Budget 2024-2025 | Quebec saved half a billion in wages during the strikes

The government saved more than half a billion dollars in salaries during the education strikes last fall, more than the sum of 300 million invested in the educational catch-up plan, reveals the 2024-2025 budget tabled in Quebec on Tuesday, which forecasts growth in spending reaching 7.6% in education.


In total, $569 million in salaries were not paid while teachers and other school staff were on the streets for the renewal of their collective agreements, or $510 million for staff. primary and secondary education and 59 million for CEGEP staff. Some were on strike for almost a month.

This school break is also felt in the provincial budget, which devotes more than 540 million dollars over 5 years to support the educational success of young people, including 300 million in the catch-up plan to help students who would experience difficulties as a result of missed school days. This plan was announced last January, at the end of the strikes.

The rest of the millions that were not paid to striking teachers were reinvested in education, it was clarified on Tuesday in Quebec. A page of the 2024-2025 budget also recalls the “improvements in working conditions” for teachers, including the salary increase of 17.4% over five years.

“Before the expected effect” of the new collective agreements is felt in the recruitment and retention of staff in schools, Quebec is investing 114 million in three measures to keep retirees employed and support teachers, but also to “make part-time positions more attractive”, by adding substitute days to teachers whose contracts are not full-time.

The budget also details certain measures planned by the government to promote academic success, including an online support service for students who have difficulties in French and an awareness campaign to develop a taste for reading among students.

The Ministry of Education also wants to identify good practices from “efficient” school service centers regarding the success of boys.

Schools still in poor condition

The Quebec Infrastructure Plan (PQI) provides that $1.1 billion will be invested in school buildings and the majority of this amount will go to “priority repair work on components related to the health and safety of people , as well as the integrity of buildings.

In fact, 56% of primary and secondary schools are still in poor or very poor condition.

Noting that “despite significant investments in recent years, several schools remain aging”, the government will inject an additional 100 million over the next five years to accelerate the maintenance of the building stock.

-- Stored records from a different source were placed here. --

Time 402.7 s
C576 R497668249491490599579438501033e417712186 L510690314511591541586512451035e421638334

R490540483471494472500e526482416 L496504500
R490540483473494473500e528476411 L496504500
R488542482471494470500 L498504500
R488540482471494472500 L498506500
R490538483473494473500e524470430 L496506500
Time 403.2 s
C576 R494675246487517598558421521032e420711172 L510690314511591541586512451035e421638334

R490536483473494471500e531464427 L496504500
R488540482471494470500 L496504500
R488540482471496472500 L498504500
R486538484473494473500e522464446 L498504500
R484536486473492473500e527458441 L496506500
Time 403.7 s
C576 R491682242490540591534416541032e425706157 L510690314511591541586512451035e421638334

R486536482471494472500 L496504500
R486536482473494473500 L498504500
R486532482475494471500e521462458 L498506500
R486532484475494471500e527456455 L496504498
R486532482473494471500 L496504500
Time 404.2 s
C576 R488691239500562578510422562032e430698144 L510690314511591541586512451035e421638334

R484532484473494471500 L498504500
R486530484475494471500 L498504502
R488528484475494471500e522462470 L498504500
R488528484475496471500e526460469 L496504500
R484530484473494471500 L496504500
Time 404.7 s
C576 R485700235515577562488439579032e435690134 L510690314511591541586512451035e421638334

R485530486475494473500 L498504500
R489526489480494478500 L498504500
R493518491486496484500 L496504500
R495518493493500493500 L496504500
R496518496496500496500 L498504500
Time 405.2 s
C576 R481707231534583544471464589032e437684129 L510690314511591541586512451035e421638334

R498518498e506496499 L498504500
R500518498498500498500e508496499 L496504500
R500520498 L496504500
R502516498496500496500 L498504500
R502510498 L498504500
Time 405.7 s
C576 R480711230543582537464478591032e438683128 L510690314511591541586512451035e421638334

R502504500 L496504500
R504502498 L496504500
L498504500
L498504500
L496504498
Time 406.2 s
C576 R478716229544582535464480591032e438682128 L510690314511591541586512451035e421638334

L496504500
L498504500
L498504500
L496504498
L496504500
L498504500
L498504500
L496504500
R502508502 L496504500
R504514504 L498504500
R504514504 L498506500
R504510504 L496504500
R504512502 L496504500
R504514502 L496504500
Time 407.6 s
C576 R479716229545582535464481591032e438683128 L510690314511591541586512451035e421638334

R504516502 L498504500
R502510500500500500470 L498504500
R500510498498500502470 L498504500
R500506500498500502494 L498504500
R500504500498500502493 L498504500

The CAQ government is also continuing its transformation of school governance, undertaken with the abolition of school boards in 2019. More than 16 million will be devoted to it over the next five years.

“What we have managed to do in health, we will have to do in education,” declared Eric Girard, referring to the “dashboards” of the Ministry of Health, which give a real-time overview of the state of the network. In education, the government wants access to “relevant, reliable and timely data,” we read in the budget.

Noting that disadvantaged families are affected by the increase in prices at the grocery store and that children show up to school daily without having eaten, the organizations La Cantine pour tous and the Breakfast Club obtain 34 million on the five coming years to sustain their activities with young people.

CEGEPs and universities: educational success at the forefront

In higher education, the increase in spending amounts to 4%.

As in primary and secondary schools, Quebec is investing to promote the success of CEGEP and university students by injecting 370 million over the next 5 years. The Fédération des cégeps, however, is of the opinion that the funds allocated for success and mental health are “insufficient”.

Quebec takes note of the difficulty many students have in finding housing and is injecting $7.5 million over 5 years to increase, “in the short term,” the number of housing reserved for students.

The Quebec Infrastructure Plan is more ambitious: within 10 years, nearly 198 million are planned to finance 28 housing projects intended for CEGEP and university students.

The PQI also specifies that a “major project” aimed at increasing the reception capacity of Polytechnique Montréal must also be submitted to the government over the next year.